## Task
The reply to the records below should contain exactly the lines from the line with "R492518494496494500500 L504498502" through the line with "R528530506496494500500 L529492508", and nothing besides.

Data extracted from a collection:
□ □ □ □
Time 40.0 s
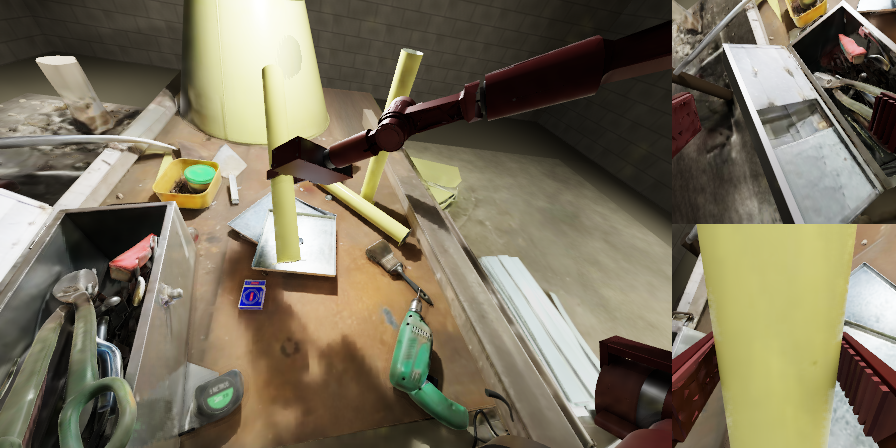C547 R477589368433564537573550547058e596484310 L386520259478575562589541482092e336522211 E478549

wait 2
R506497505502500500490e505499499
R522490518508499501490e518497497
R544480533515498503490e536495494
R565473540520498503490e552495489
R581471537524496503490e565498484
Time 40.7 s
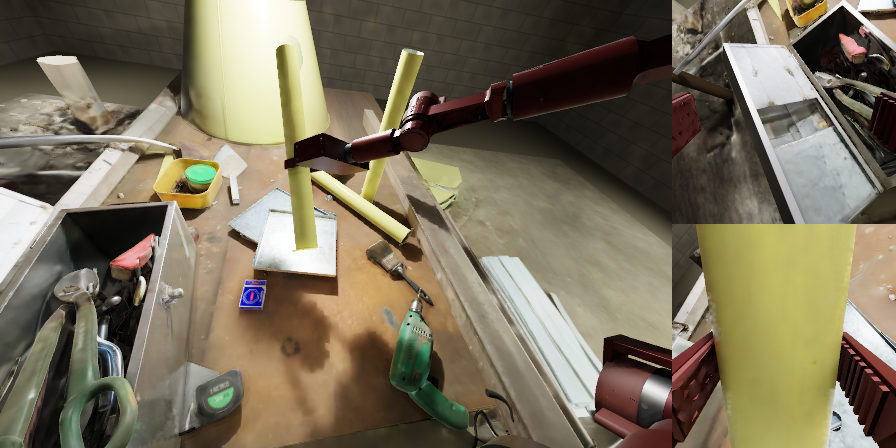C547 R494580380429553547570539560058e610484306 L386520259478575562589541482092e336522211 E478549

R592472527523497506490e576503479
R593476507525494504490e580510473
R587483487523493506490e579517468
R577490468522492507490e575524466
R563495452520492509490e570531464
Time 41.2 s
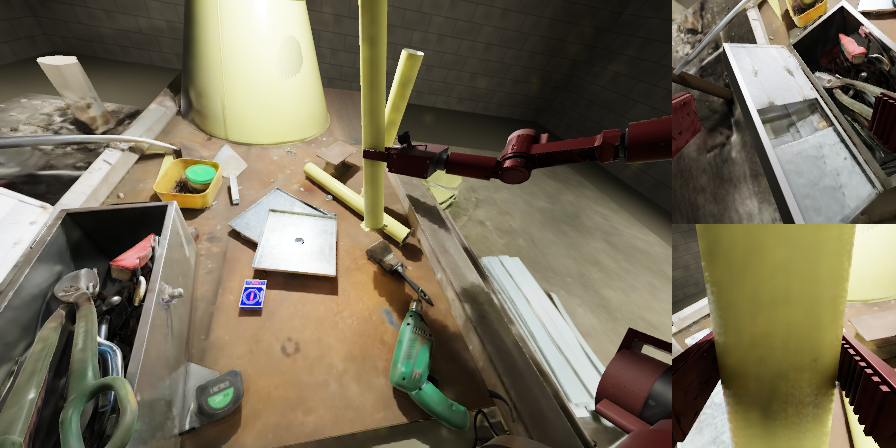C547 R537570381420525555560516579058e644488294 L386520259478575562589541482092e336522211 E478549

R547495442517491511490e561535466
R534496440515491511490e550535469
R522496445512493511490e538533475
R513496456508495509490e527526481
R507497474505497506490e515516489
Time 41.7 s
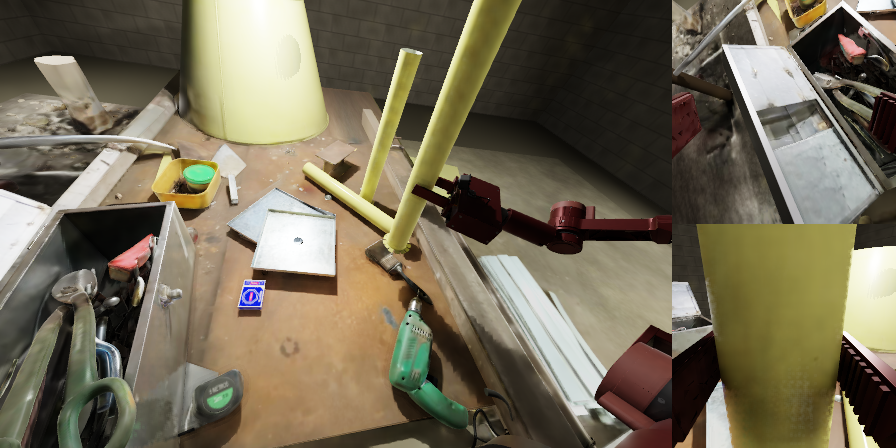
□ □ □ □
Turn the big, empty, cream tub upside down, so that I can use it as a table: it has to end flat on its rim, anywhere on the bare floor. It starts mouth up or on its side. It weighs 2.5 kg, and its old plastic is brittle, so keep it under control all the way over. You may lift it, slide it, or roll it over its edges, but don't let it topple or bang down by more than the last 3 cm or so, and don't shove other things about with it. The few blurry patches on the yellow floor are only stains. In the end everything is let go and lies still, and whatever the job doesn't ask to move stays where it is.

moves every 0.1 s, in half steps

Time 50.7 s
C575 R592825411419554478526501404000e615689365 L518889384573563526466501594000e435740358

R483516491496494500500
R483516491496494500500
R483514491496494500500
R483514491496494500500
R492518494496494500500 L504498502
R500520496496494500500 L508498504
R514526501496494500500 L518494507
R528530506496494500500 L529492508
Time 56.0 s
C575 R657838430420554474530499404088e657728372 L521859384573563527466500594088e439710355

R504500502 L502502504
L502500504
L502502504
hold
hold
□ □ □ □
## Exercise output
R492518494496494500500 L504498502
R500520496496494500500 L508498504
R514526501496494500500 L518494507
R528530506496494500500 L529492508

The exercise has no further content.